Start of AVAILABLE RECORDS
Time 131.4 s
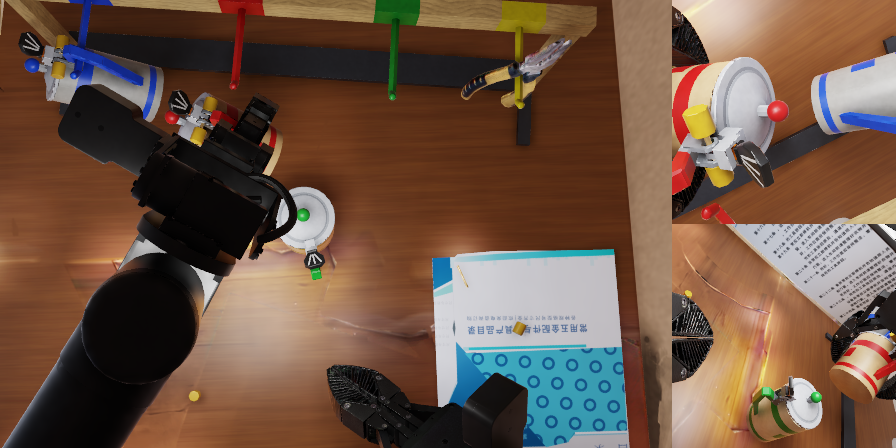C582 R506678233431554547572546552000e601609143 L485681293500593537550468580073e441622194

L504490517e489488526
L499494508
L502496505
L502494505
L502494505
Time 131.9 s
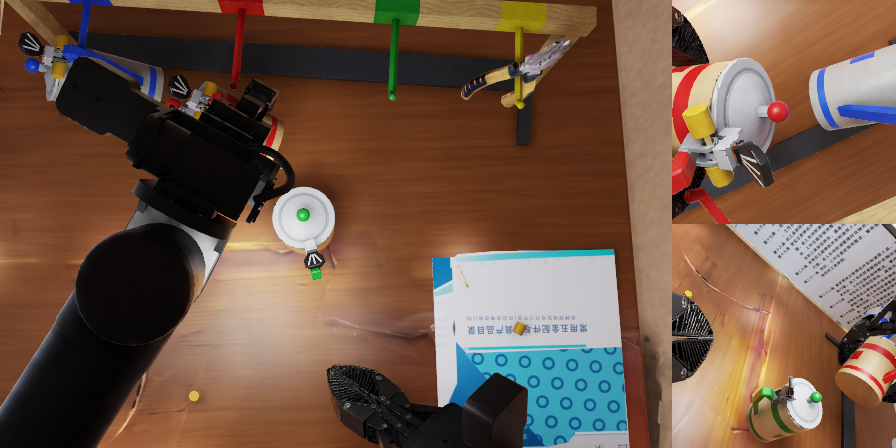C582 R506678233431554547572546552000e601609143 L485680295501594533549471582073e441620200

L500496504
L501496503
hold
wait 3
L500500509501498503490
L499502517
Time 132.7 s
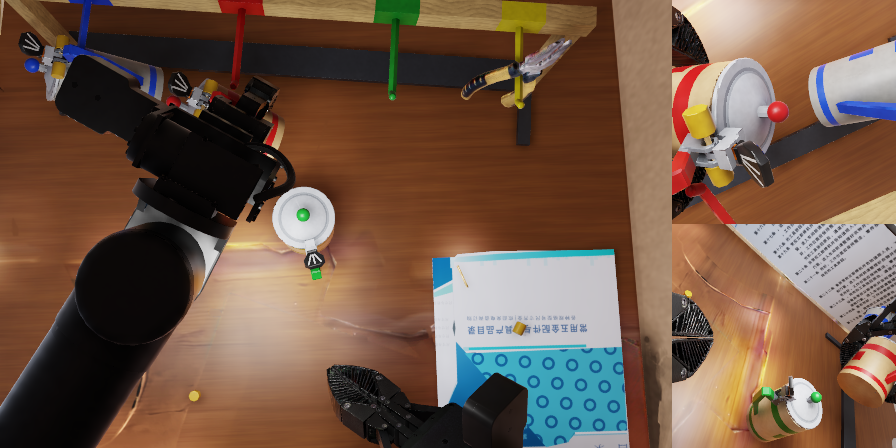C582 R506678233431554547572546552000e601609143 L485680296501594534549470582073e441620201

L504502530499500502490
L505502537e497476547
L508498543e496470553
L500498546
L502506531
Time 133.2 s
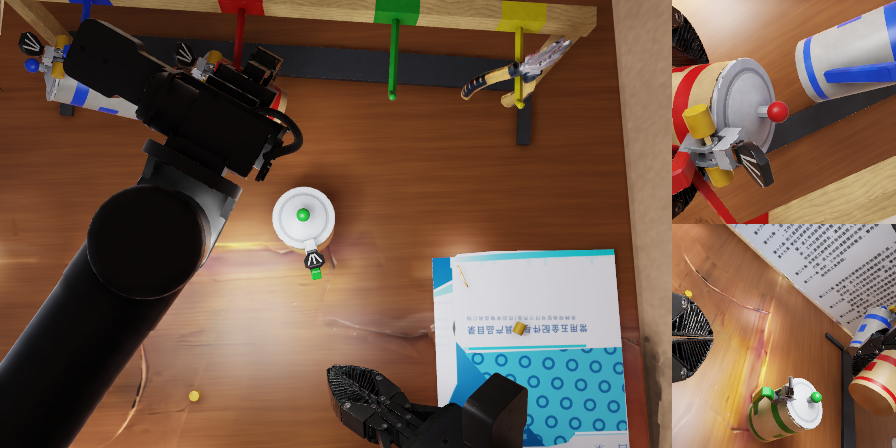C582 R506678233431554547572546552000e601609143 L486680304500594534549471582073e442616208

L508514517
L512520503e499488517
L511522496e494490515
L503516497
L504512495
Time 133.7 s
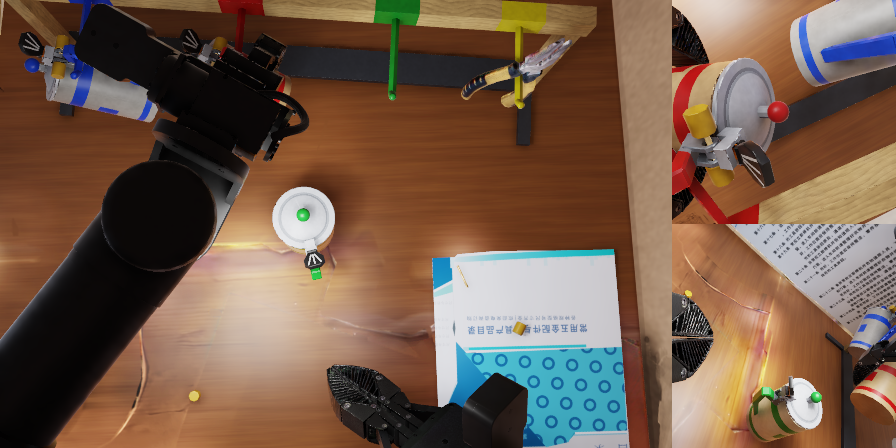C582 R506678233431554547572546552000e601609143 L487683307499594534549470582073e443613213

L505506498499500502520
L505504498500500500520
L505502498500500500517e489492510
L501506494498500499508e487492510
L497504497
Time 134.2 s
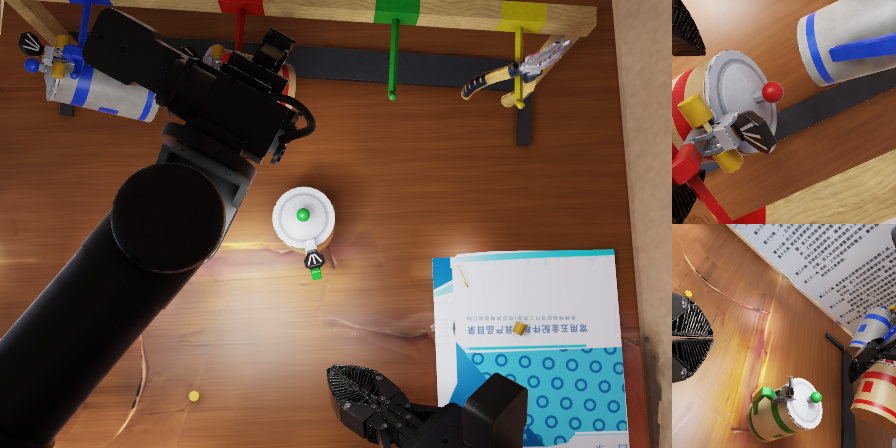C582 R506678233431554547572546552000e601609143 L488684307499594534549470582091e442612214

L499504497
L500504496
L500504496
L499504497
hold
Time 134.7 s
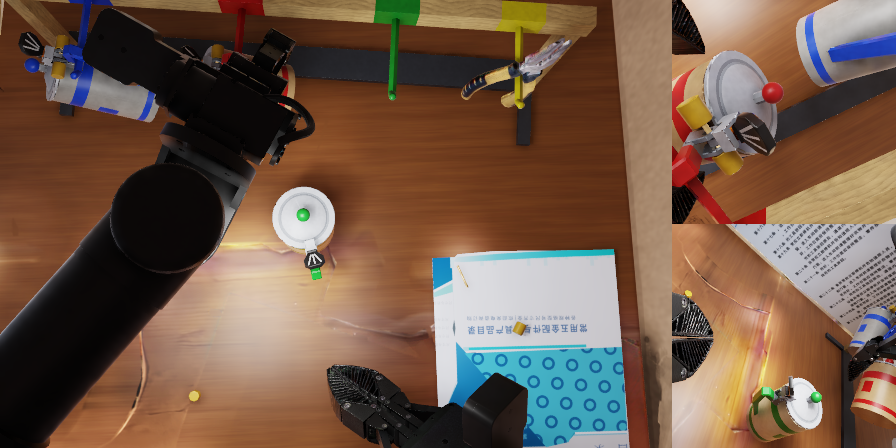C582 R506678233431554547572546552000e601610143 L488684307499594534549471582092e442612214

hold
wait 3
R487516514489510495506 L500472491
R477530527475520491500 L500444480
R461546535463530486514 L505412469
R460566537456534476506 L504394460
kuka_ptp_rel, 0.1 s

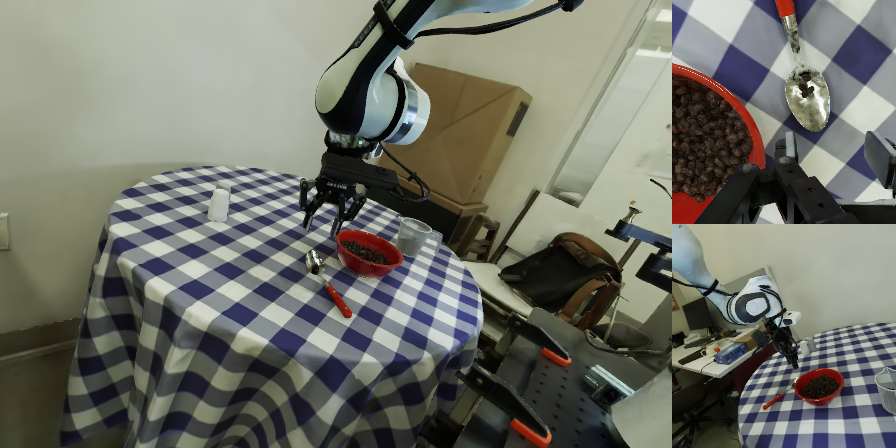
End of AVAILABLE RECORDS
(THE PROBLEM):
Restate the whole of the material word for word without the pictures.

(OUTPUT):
Time 131.4 s
C582 R506678233431554547572546552000e601609143 L485681293500593537550468580073e441622194

L504490517e489488526
L499494508
L502496505
L502494505
L502494505
Time 131.9 s
C582 R506678233431554547572546552000e601609143 L485680295501594533549471582073e441620200

L500496504
L501496503
hold
wait 3
L500500509501498503490
L499502517
Time 132.7 s
C582 R506678233431554547572546552000e601609143 L485680296501594534549470582073e441620201

L504502530499500502490
L505502537e497476547
L508498543e496470553
L500498546
L502506531
Time 133.2 s
C582 R506678233431554547572546552000e601609143 L486680304500594534549471582073e442616208

L508514517
L512520503e499488517
L511522496e494490515
L503516497
L504512495
Time 133.7 s
C582 R506678233431554547572546552000e601609143 L487683307499594534549470582073e443613213

L505506498499500502520
L505504498500500500520
L505502498500500500517e489492510
L501506494498500499508e487492510
L497504497
Time 134.2 s
C582 R506678233431554547572546552000e601609143 L488684307499594534549470582091e442612214

L499504497
L500504496
L500504496
L499504497
hold
Time 134.7 s
C582 R506678233431554547572546552000e601610143 L488684307499594534549471582092e442612214

hold
wait 3
R487516514489510495506 L500472491
R477530527475520491500 L500444480
R461546535463530486514 L505412469
R460566537456534476506 L504394460
kuka_ptp_rel, 0.1 s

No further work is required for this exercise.